Éléments transposables et adaptation locale chez les apparentés sauvages du maïs cultivé

par Natalia Martinez

Projet de thèse en Biologie

Sous la direction de Maud Tenaillon.

Thèses en préparation à Paris Saclay en cotutelle avec l'UNAM , dans le cadre de Sciences du Végétal : du gène à l'écosystème , en partenariat avec Génétique Quantitative et Évolution - Le Moulon (laboratoire) , DyGAP: Dynamique du Génome et Adaptation des Plantes cultivées (equipe de recherche) et de Université Paris-Sud (établissement de préparation de la thèse) depuis le 01-10-2015 .


  • Résumé

    La téosinte est le parent le plus proche au maïs cultivé et elle est particulièrement intéressant pour étudier la génomique écologique des populations parce que sa distribution couvrent une vaste gamme des conditions environnementales en devenant idéales pour chercher des évidences d'adaptation local.

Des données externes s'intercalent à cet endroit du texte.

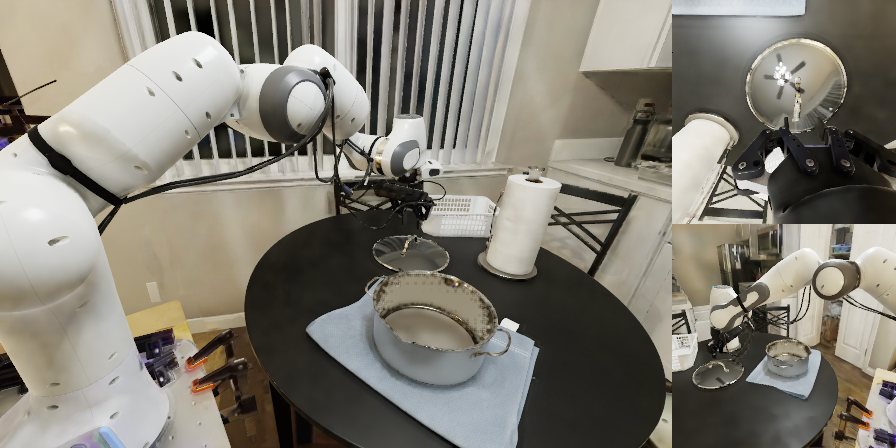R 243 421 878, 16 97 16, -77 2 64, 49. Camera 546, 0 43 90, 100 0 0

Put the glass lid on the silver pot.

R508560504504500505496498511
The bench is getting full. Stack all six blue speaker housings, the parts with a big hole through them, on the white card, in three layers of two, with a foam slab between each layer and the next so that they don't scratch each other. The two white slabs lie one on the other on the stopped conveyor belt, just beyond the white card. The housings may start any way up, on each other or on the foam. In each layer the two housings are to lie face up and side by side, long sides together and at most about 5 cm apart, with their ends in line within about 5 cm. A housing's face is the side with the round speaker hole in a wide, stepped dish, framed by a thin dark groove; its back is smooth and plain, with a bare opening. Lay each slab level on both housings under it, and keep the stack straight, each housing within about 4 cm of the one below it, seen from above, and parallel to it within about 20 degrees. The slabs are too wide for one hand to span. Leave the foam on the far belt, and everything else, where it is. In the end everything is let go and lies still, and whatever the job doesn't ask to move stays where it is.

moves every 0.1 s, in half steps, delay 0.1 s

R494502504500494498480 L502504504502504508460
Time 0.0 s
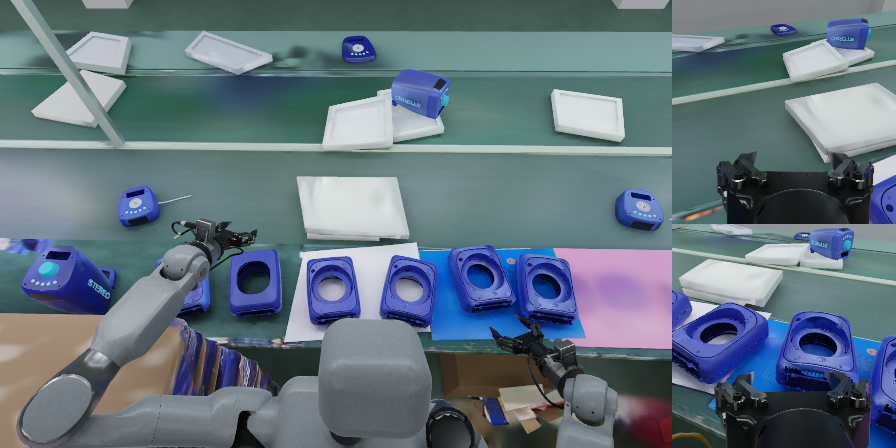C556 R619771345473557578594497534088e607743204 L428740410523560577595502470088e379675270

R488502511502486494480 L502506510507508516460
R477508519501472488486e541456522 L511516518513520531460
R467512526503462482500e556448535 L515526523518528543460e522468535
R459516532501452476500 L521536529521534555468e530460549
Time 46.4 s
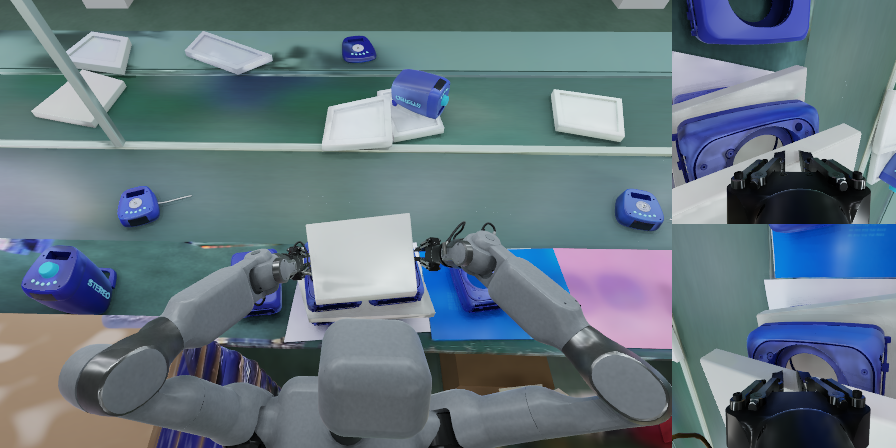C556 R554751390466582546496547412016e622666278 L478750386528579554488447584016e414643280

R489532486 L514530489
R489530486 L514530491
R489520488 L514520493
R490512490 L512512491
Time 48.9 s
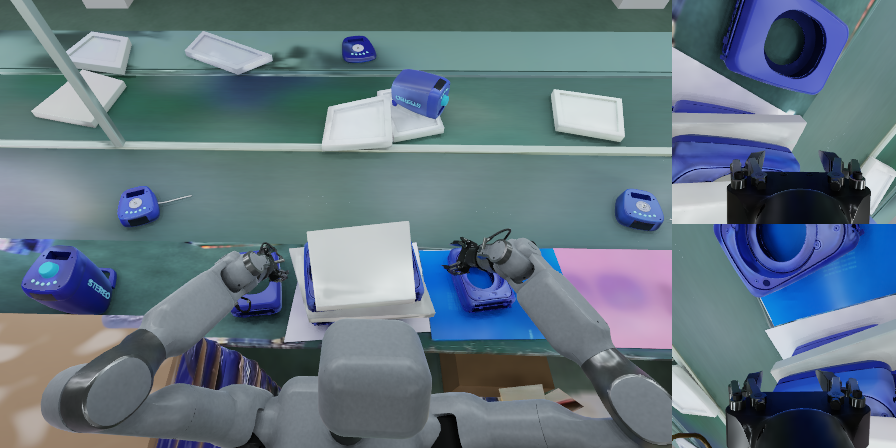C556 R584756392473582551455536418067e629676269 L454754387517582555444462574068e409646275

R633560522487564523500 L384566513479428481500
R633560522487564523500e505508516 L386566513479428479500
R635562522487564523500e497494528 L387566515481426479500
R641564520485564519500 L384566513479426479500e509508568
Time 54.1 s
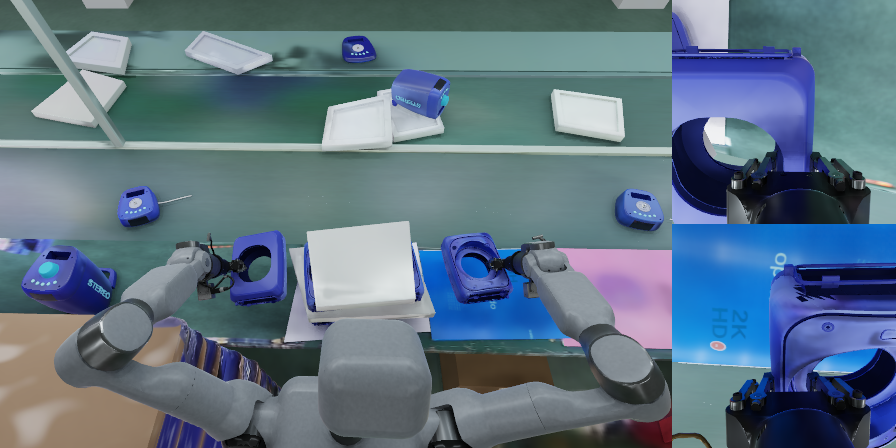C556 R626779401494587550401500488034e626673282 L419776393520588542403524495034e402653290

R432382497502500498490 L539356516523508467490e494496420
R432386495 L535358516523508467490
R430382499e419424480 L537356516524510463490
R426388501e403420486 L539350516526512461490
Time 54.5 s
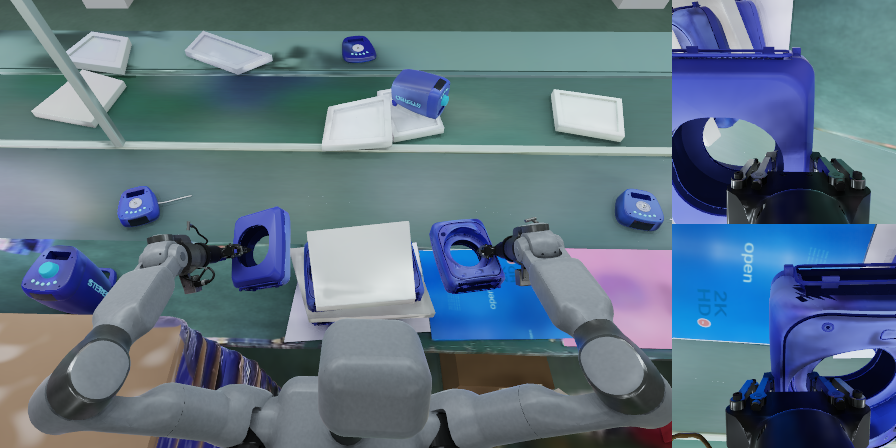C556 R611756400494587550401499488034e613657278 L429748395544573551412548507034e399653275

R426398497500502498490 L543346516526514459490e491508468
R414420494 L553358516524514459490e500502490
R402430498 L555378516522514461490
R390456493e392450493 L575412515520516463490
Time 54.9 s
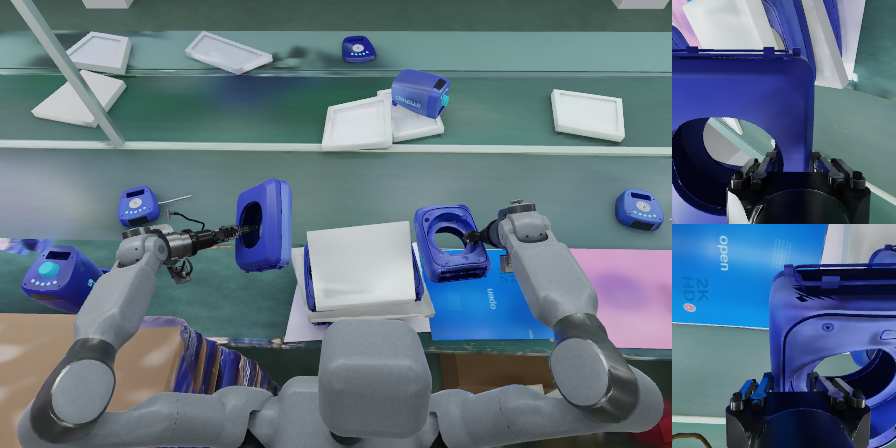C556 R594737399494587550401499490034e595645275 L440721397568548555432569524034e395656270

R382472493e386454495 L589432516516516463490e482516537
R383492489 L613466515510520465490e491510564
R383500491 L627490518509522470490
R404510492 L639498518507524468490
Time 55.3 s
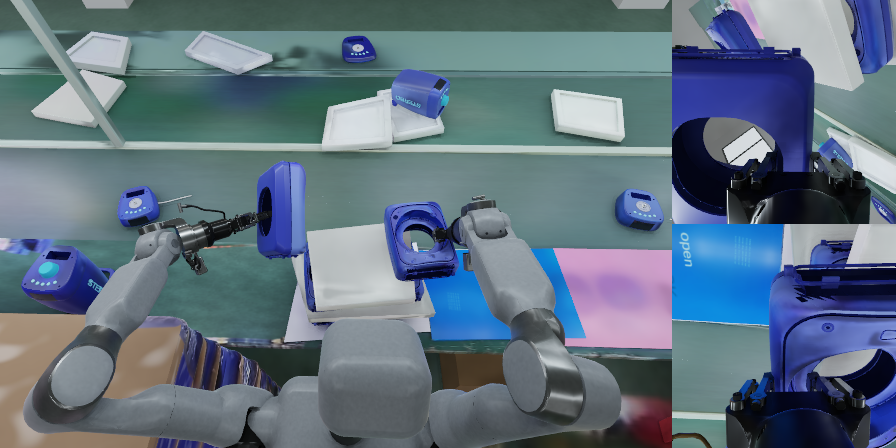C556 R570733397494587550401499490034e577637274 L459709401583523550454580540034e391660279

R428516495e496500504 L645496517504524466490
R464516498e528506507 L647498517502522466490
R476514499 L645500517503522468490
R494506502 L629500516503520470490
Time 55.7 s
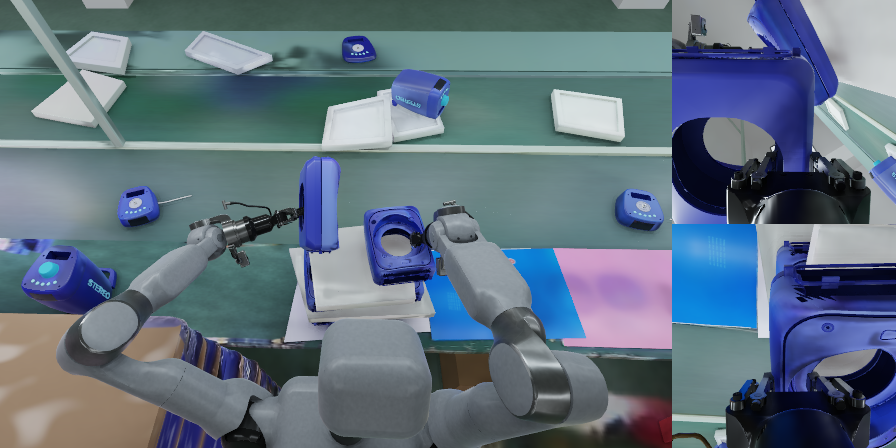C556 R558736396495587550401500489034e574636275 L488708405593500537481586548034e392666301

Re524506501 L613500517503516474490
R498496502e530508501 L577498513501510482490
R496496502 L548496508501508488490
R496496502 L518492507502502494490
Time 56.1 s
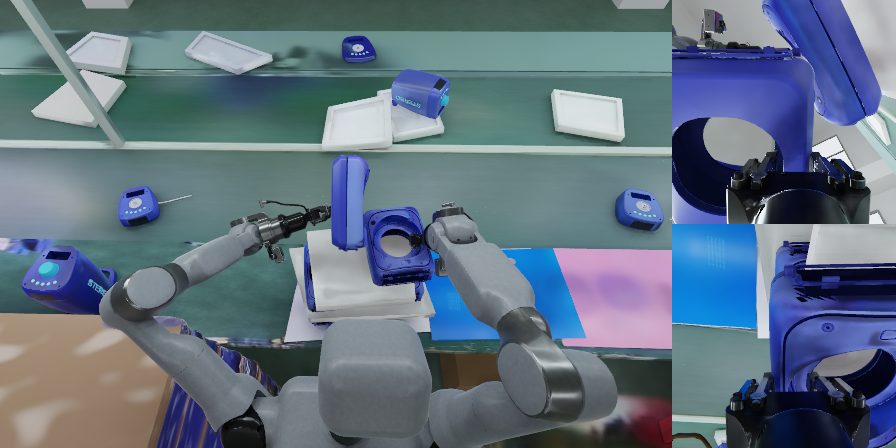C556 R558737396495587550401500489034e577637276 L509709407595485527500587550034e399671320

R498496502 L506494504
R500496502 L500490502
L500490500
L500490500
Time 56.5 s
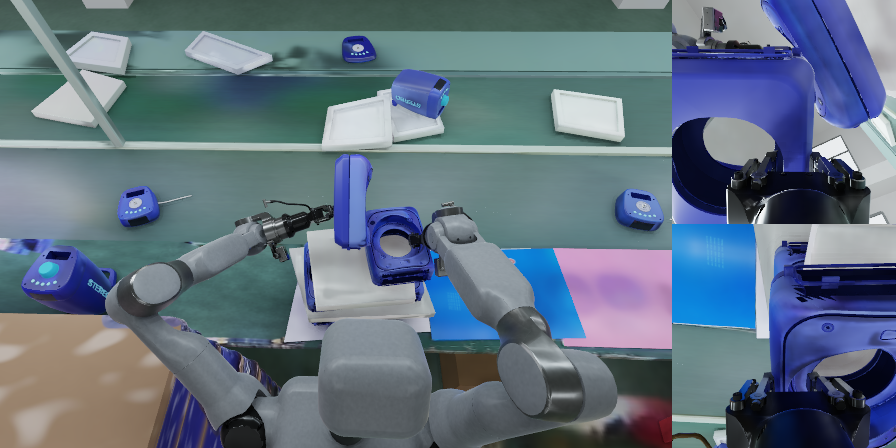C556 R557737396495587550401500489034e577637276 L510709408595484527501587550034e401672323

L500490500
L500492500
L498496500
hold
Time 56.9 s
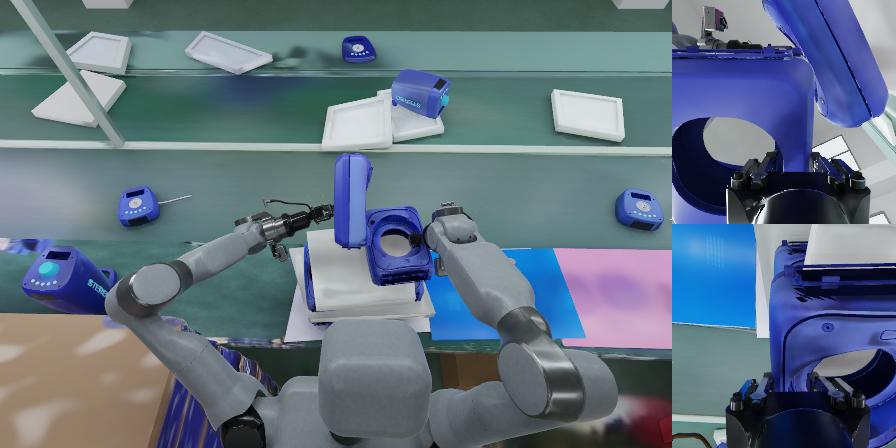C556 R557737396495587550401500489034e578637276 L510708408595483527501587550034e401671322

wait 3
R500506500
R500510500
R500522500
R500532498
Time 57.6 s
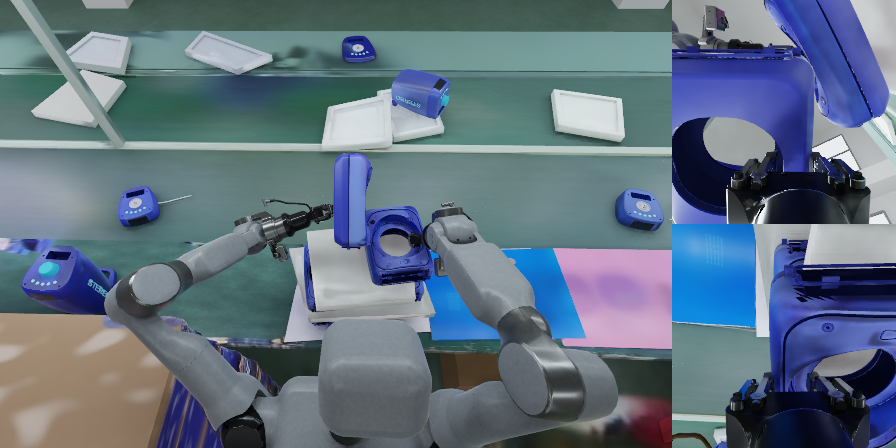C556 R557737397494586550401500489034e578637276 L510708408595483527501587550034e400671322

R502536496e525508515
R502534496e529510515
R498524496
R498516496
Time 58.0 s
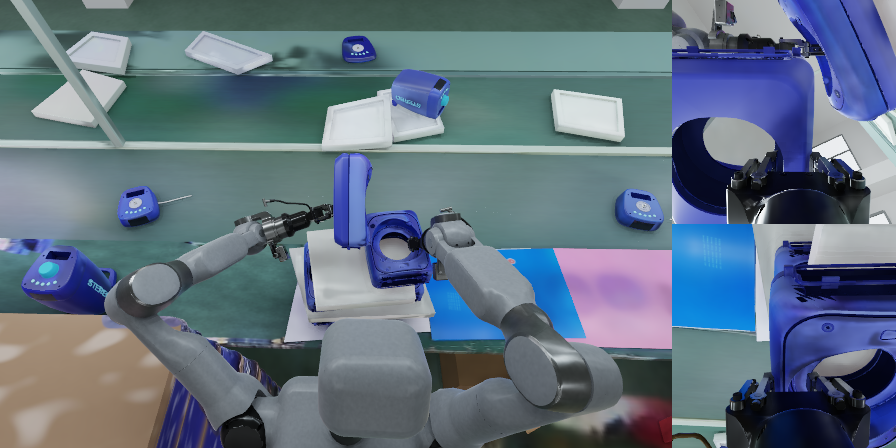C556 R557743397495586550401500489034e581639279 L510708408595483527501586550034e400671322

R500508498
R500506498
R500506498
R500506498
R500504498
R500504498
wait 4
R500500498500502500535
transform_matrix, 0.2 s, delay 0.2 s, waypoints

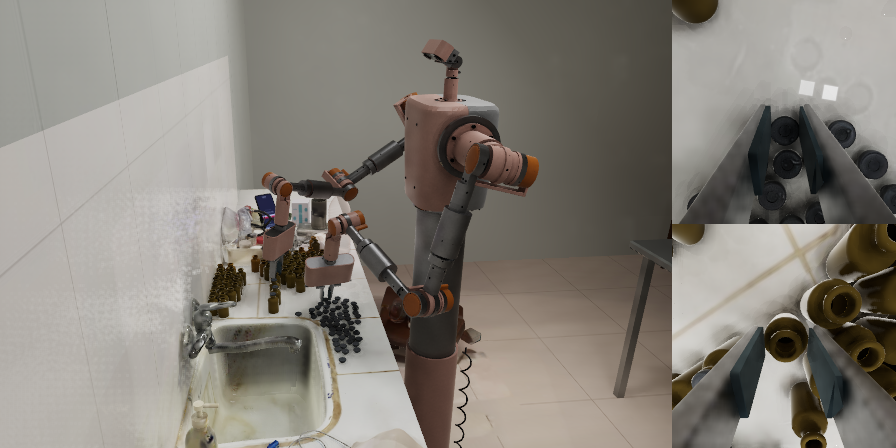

Nous avons choisi les deux sous-espèces qui sont les plus proches au maïs et qui se trouvent seulement au Mexique : Zea mays ssp. parviglumis, distribué dans conditionnes plus chauds et mésiques sous 1800 m d'altitude et Zea mays ssp. mexicana qui habitent à une altitude plus haut où les conditionnes sont plus sèches et froids. Nous explorerons la variabilité génomique des éléments transposables (ET). Ils sont des éléments génétiques égoïstes qui ont ou ont eu la capacité de se déplacer entre différentes régions du génome, ils constituent le ~85% du génome du maïs et contribuent à la variabilité fonctionnel du génome via inactivation génétique et modulation de la expression génique. Pour évaluer la contribution des ET en processus adaptatifs passées et présents nous prendrons insertions des ET de données de séquençage haut débit par six populations obtenues du échantillonnage stratégique sur 31 populations correspondant à deux gradients d'altitude à Mexique. Parmi ces ET nous choisirons un sus-échantillonnage lesquels semblent de être sous sélection d'accord as modélisations coalescentes, corrélations avec variables environnementales et scannes génomiques pour valeurs extrêmes de FST. Pour eux nous dessinerons des amorces pour amplifier toutes nos populations via PCR et pouvoir faire une comparaison dedans et entre gradients. Nous ferons aussi une analyse d'association entre les ET génotypés avec des caractères phénotypiques que notre équipe a déjà mesuré sur une expérience de jardin commun avec 11 populations. Comme l'histoire démographique peut gérer des résultats de fréquence similaires pour effet de la dérive génétique, nous essaierons de contrôler pour la structure des populations avec marqueurs de répétition simple (SSR) sur nos échantillons.

  • Titre traduit

    Transposable elements and local adaptation in teosintes, the closest wild relatives of maize.


  • Résumé

    Ecological population genomics in teosintes, the closest relatives of maize (Zea mays ssp. mays), proves particularly interesting because their distribution spans a wide range of environmental conditions making them ideal to search for evidence of local adaptation. We have chosen the two subspecies which are closest to maize and are found only in Mexico: Zea mays ssp. parviglumis, distributed in warmer and mesic conditions below 1800m and Zea mays ssp. mexicana, thriving in drier and cooler conditions at higher altitude. We will explore transposable element (TEs) genome variability. These selfish genetic elements have or have had the capacity to move between different regions of the genome, they constitute an ~85% of maize genome and they contribute to functional genomic variability via gene inactivation and modulation of gene expression. In order to evaluate the contribution of TEs in past and present adaptive processes in our two teosinte subspecies we will retrieve TE insertions from High Throughput Sequencing (HTS) data for 6 populations from a strategic sampling of 31 populations throughout two altitudinal gradients in Mexico. From these we shall draw a subset as candidates of being under selection by means of coalescent modeling, environmental correlation analyses and an FST outlier genome scans. For these, we will design specific primers for PCR amplification in a larger sample encompassing the whole gradient in order to perform a clinal analyses. We will also undertake an association analysis between genotyped TE candidates and phenotypic traits that our team has measured in a common garden experiment carried out with a subset of 11 populations. As demographic history can generate similar frequency patterns between populations through genetic drift, we will attempt to control for population structure by genotyping an array of simple sequence repeat markers on our sample.